It is a bug in re-engine-pcre that also exists in the cpan pcre2 and re2 projects as well - only the native perl implementation seems correct. I think this is probably a new flag and so the requirement broke all the 3rd party RE implementations without people realizing it
All you need to do is set the flag when you are building a UTF8 regexp object - nothing more. Perl takes care of all the rest by checking that flag and adjusting capture offsets and setting the SV's utf8 bit
Todd
On 1/30/20, 6:05 PM, "demerphq via RT" <bug-re-engine-PCRE@rt.cpan.org> wrote:
<URL:
https://urldefense.com/v3/__https://rt.cpan.org/Ticket/Display.html?id=131619__;!!ORgEfCBsr282Fw!76YhgsEhi3e_zqo-k08Dzz6S4JjVSDmyFacuY1b-KaIUxu33uC3hwuQljMr_6BcDQOA$ >
On Fri, 31 Jan 2020, 06:22 Todd Richmond via RT, <
bug-re-engine-PCRE@rt.cpan.org> wrote:
Show quoted text > Thu Jan 30 17:22:16 2020: Request 131619 was acted upon.
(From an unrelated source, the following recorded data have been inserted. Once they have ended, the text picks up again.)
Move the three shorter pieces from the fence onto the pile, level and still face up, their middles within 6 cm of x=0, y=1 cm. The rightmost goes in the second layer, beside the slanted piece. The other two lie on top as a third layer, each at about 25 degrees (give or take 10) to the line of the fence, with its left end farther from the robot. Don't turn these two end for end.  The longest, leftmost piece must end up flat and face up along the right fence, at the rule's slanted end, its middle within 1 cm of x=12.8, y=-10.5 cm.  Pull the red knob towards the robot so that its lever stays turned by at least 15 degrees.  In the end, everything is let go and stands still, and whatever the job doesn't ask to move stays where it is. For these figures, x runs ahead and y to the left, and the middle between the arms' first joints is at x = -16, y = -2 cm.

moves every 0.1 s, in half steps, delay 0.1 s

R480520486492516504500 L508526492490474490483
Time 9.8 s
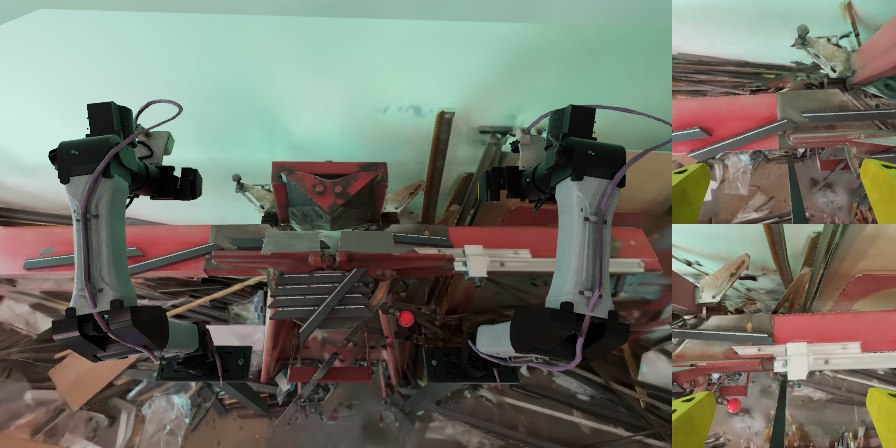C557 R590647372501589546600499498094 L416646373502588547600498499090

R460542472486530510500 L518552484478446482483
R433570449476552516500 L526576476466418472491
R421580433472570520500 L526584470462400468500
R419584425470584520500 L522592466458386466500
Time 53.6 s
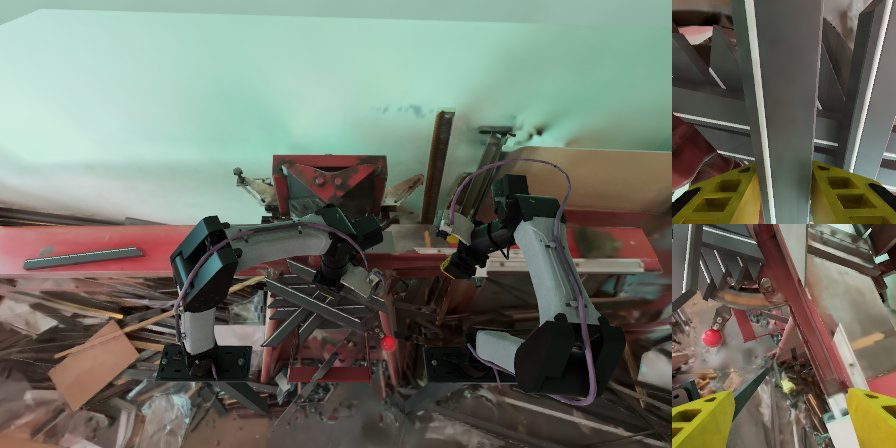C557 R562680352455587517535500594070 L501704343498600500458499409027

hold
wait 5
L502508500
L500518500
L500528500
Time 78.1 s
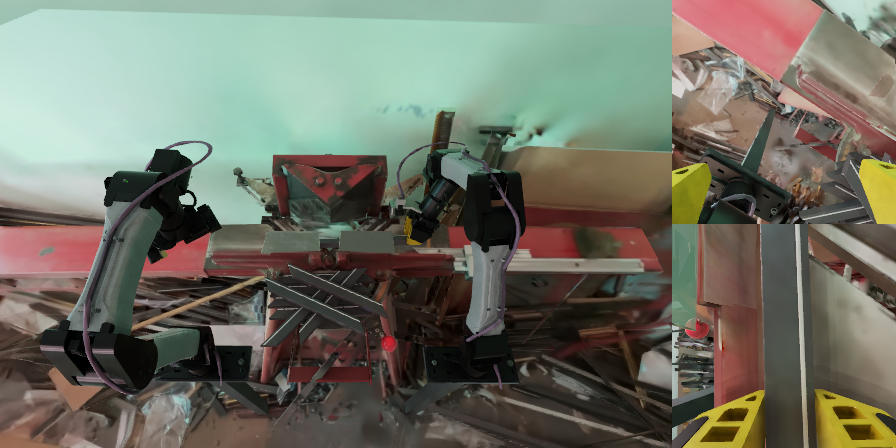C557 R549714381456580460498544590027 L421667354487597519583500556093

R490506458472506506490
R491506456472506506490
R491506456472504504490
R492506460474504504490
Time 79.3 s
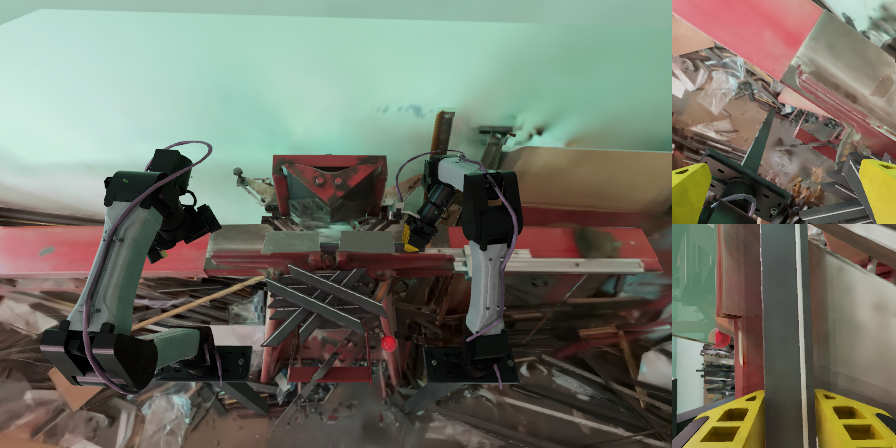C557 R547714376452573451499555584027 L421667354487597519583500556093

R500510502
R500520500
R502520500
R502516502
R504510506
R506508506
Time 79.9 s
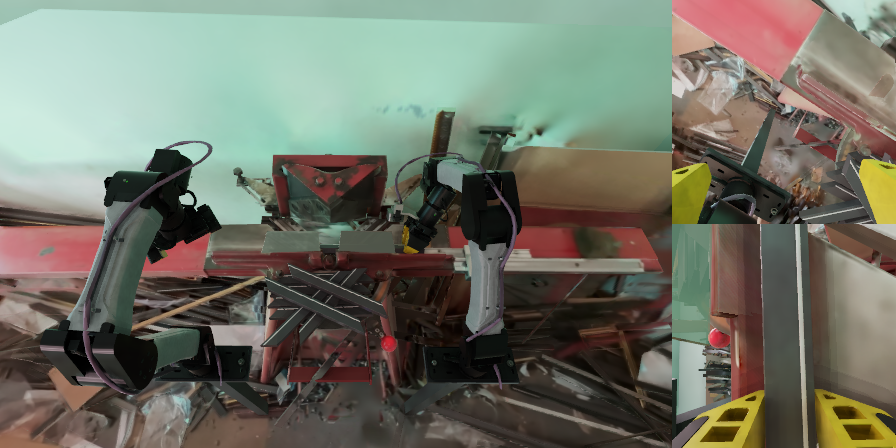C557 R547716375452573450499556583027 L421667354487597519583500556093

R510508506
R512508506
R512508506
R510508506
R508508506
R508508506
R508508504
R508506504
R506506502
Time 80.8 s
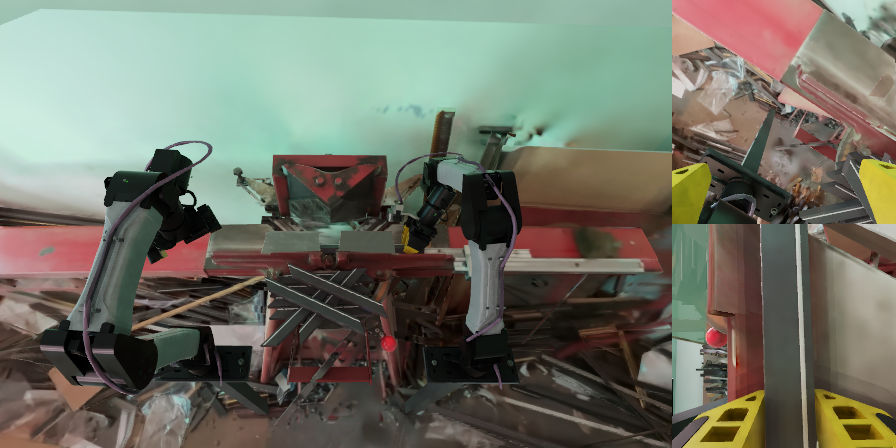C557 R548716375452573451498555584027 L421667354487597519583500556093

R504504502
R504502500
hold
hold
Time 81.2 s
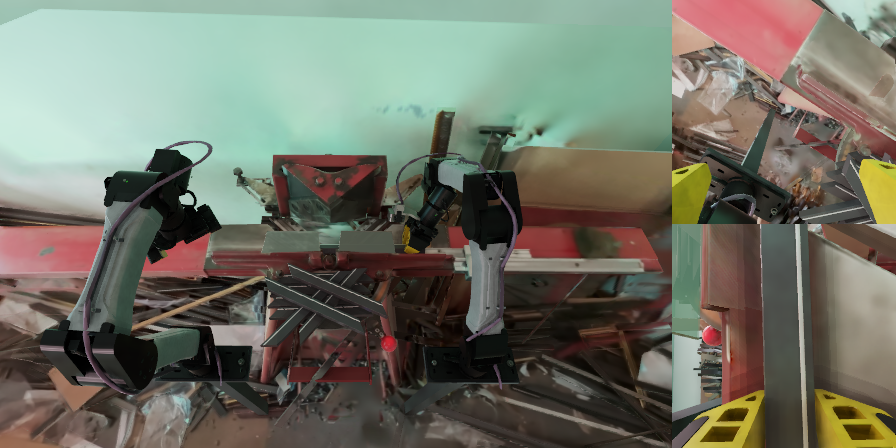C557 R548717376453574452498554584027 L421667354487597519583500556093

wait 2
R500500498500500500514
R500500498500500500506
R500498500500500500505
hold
> Transaction: Ticket created by trichmond@proofpoint.com
> Queue: re-engine-PCRE
> Subject: UTF8 capture problem
> Broken in: (no value)
> Severity: (no value)
> Owner: Nobody
> Requestors: trichmond@proofpoint.com
> Status: new
> Ticket <URL:
https://urldefense.com/v3/__https://rt.cpan.org/Ticket/Display.html?id=131619__;!!ORgEfCBsr282Fw!76YhgsEhi3e_zqo-k08Dzz6S4JjVSDmyFacuY1b-KaIUxu33uC3hwuQljMr_6BcDQOA$ >
>
>
> There is a common re::engine::* bug where RXf_MATCH_UTF8 flag is not being
> set on the perl regex object to ensure that all captures are correctly
> computed as UTF8 when the input is UTF8. There are 2 critical issues
> involved that are fixed by this
>
>
> 1. All captures as well as ${^PREMATCH} and ${^POSTMATCH} will
> correctly have their utf8 bits set
> 2. $+[0] and $-[0] (offsets of captures) will be computed correctly for
> utf8 chars rather than byte offset. When these are wrong, it is impossible
> to compute a substring for match in the original text instead of using
> ${^POSTMATCH} which is required due to a horrific perf problem
>
> XS code will need to do something like this
>
>
> #ifdef RXf_UTF8
>
> if (flags & RXf_UTF8)
>
> extflags |= RXf_MATCH_UTF8;
>
> #else
>
> if (SvUTF8(pattern))
>
> extflags |= RXf_MATCH_UTF8;
>
> #endif
>
I am not clear if this is a bug in perl or a bug in the alternate engine.